Reputation: 195
I am wondering if it is possible to order (apply order by) for individual array values in Google BigQuery?
I am able to achieve this by applying order by
on the whole transactonal base table first, then aggregating array; but when table is too large, resource errors appear for ordering by a large table.
So I am wondering if each individual array value can be ordered by using SQL or UDF.

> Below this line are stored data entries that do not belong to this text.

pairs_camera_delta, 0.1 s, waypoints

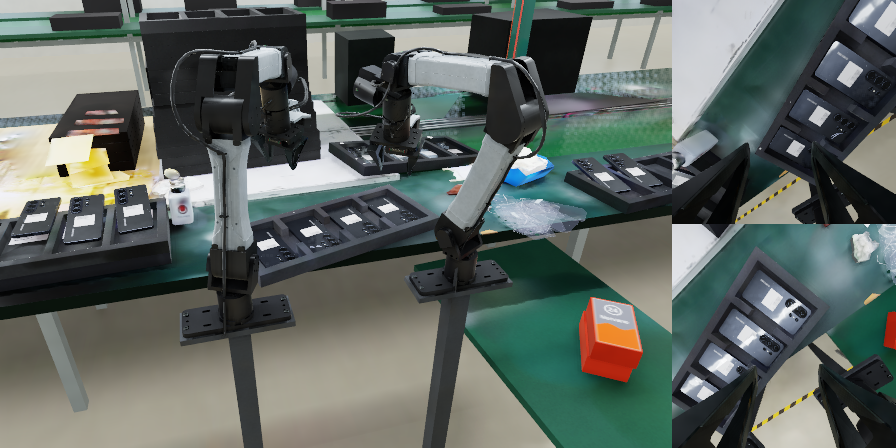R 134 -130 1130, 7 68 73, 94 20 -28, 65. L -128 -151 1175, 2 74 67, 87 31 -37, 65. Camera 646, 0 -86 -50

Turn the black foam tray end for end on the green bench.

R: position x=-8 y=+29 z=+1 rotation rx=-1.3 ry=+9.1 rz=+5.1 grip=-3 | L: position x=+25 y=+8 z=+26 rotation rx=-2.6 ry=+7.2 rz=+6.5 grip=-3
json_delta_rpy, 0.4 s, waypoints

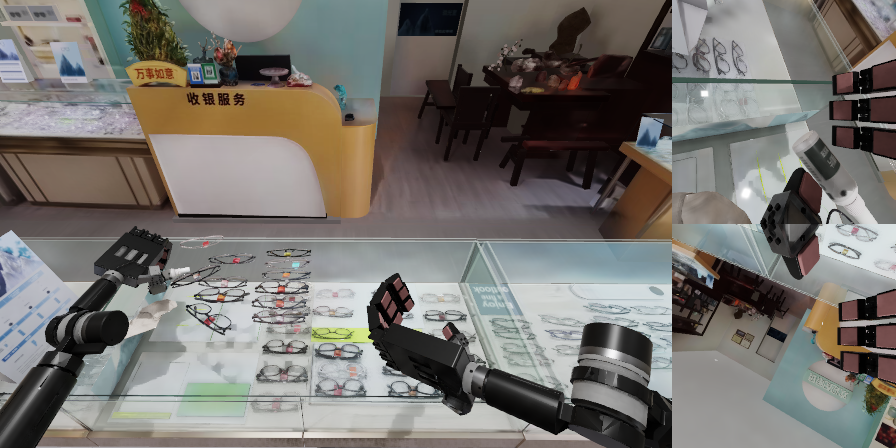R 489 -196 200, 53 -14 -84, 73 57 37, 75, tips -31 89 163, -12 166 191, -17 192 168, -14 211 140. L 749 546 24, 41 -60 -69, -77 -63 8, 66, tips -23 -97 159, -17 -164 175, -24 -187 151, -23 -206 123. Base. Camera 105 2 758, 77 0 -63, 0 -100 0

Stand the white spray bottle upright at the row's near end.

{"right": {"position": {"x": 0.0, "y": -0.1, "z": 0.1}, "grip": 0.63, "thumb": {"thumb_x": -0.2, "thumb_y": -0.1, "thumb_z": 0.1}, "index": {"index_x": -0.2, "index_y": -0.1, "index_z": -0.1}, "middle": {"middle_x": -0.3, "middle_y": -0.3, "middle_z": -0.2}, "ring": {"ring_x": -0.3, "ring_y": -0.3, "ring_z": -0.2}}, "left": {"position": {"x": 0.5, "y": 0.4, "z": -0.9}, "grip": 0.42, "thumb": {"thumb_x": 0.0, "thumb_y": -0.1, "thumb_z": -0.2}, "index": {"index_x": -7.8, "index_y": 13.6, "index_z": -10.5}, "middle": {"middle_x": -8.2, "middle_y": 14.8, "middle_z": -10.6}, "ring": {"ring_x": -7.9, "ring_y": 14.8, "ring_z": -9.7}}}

This was asked once Order of data in bigquery repeated records but it was 4.5 years ago.
Upvotes: 14
Views: 28851
Reputation: 1
For a good optimisation in your query you can use this structure
WITH deduped_data AS (
SELECT DISTINCT group_col, col
FROM table
)
SELECT
group_col,
ARRAY_AGG(col ORDER BY col)
FROM deduped_data
GROUP BY group_col;
Upvotes: 0
Reputation: 33745
Sure, you can use the ARRAY function. It supports an optional ORDER BY clause. You haven't provided sample data, but supposing that you have a top level array column named arr
, you can do something like this:
SELECT
col1,
col2,
ARRAY(SELECT x FROM UNNEST(arr) AS x ORDER BY x) AS arr
FROM MyTable;
This sorts the elements of arr
by their values.
If you actually have an array of a struct type, such as ARRAY<STRUCT<a INT64, b STRING>>
, you can sort by one of the struct fields:
SELECT
col1,
col2,
ARRAY(SELECT x FROM UNNEST(arr) AS x ORDER BY a) AS arr
FROM MyTable;
Upvotes: 31
Reputation: 3294
If the array is obtained after aggregation using a group by
clause, the
query can look something like this:
SELECT
ARRAY_AGG(distinct col order by col)
FROM table
GROUP BY group_col
So, no SELECT
is required.
Ref: The accepted answer didn't help. Took help from here - https://count.co/sql-resources/bigquery-standard-sql/array_agg
Upvotes: 4